Pants on the Ground

Wilson Gray hwgray at GMAIL.COM
Thu Jan 28 04:29:20 UTC 2010


It's just the usual half-assed bullshit, Neal. Nothing there is true
of Black English as a whole, with the possible single exception that
_your_ is almost always pronounced [yo] by all speakers, at least when
not delivering the State of The Union address.

Why it is that white people are unable to hear the pronunciation of
the "l" in "cool," etc. is a mystery to me. I've seen "cool"
represented by "coo' " in literature written by whites since I was in
high school in the '50's. When I was in the Army and Greg asked me to
teach him to pronounce "cool" as we Negroes (in those days) did, when
I said "cool", he repeated it as "coo," despite the fact that he was
listening to a native speaker in real life in real time.

OTOH, why do whites choose to pronounce "-ool" as "-oowul"? You have
no idea how messed-up that sounds! ;-)

In a beer commercial of the '80's, this pronunciation was gently
mocked. A nouveau-riche black athlete has his boyz from the old 'hood
over to his new Bel-Air crib. When he invites them to see "the
poo-wul," filled with cans of the advertised brand of beer, his
friends recoil in horror, echoing, "The 'poo-wul'?!!!"

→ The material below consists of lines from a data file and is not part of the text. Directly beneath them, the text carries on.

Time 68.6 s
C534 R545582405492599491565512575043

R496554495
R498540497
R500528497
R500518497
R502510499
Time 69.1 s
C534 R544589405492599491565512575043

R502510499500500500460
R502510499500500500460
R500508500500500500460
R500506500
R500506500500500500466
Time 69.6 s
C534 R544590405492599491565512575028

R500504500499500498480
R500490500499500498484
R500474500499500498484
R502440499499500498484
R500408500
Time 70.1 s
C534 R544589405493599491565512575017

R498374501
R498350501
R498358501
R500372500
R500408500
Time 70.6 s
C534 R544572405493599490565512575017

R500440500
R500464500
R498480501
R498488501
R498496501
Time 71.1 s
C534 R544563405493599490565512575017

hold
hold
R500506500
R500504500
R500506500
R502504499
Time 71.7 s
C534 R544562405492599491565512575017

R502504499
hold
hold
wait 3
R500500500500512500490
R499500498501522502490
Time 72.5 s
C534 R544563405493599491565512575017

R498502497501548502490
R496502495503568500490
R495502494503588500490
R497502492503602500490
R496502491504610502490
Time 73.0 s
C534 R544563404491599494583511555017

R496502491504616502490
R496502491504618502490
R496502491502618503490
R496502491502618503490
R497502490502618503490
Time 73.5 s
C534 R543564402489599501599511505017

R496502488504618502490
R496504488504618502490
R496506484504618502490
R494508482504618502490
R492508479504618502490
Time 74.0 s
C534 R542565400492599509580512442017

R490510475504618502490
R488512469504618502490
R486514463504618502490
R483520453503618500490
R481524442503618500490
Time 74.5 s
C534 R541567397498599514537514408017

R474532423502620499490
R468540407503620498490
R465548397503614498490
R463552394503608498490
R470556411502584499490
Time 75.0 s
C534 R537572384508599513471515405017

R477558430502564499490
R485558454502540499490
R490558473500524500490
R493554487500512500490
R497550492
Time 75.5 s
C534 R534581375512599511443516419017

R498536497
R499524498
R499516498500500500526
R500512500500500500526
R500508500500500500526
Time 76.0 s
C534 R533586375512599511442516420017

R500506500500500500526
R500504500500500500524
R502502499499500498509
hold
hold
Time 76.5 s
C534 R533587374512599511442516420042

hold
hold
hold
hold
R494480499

I wonder why it is that the BE "long T," as I call it, never makes the
various lists of reputed "features" of BE? I would have thought that,
like much else, the long T would be familiar from the old TV show, In
Living Color. Remember "Wanda" and her catchphrase, _I'm [rEt:@]
(ready to) go!_? I've heard it used by any number of people: my
father, a roommate, a broad selection of other family and friends,
random utter strangers on the street. When I think of my father,
"[pUt:] (Put it) on the table" pops into my mind. But, as In Living
Color's parody showed, the long T is "non-standard," or, as the fact
that I don't use it, though my father, who died seven years ago at 97,
did, old-fashioned or too "country." The former roommate who uses it
came to L.A. straight out of the tobacco [t at b&@k@] fields of North
Carolina. I, OTOH, spent almost the entirety of my
language-developmental years in urban, semi-Northern Saint Louis,
being embarrassed by my parents' Southern accents. (My father had
"wif, bofe," etc., but my mother, now 97, doesn't, having always used
the standard thorn.)

[BTW, even as I type, I'm watching a TV show on what's now known to
the greater world as "South-Central Los Angeles." The speech of
*every* black speaker is fully rhotic, with a single exception.
_Nigger_ always be pronounced only as "nigga." A major change, that.
When I moved to L.A. from Saint Louis in the '50's, it used to make my
flesh crawl to hear black Angeleños say r-ful "nigger," just like
white people. Fortunately, the mirror-image spelling-pronunciation,
"reggin," was hip, then, so that I didn't have to hear "nigger" even
from the bruz 'n' cuz, all the time. Unfortunately, the r-ful version
resurfaced, after "reggin" became stale. OTOH, according to the UD,
"reggin" is back, in white slang terms like _reggin weed_, meaning
something like "stale, low-THC, or otherwise worthless marijuana."]

-Wilson

On Wed, Jan 27, 2010 at 10:26 AM, nwhitman at ameritech.net
<nwhitman at ameritech.net> wrote:
> ---------------------- Information from the mail header -----------------------
> Sender:       American Dialect Society <ADS-L at LISTSERV.UGA.EDU>
> Poster:       "nwhitman at ameritech.net" <nwhitman at AMERITECH.NET>
> Subject:      Pants on the Ground
> -------------------------------------------------------------------------------
>
> New blog post, on several features of AAVE present in "Pants on the Ground" -- and one that's not, although a lot of people seem to think it is.
> http://literalminded.wordpress.com/2010/01/26/witcha-pants-on-the-ground/
>
> Neal Whitman
>
> ------------------------------------------------------------
> The American Dialect Society - http://www.americandialect.org
>



--
-Wilson
–––
All say, "How hard it is that we have to die!"––a strange complaint to
come from the mouths of people who have had to live.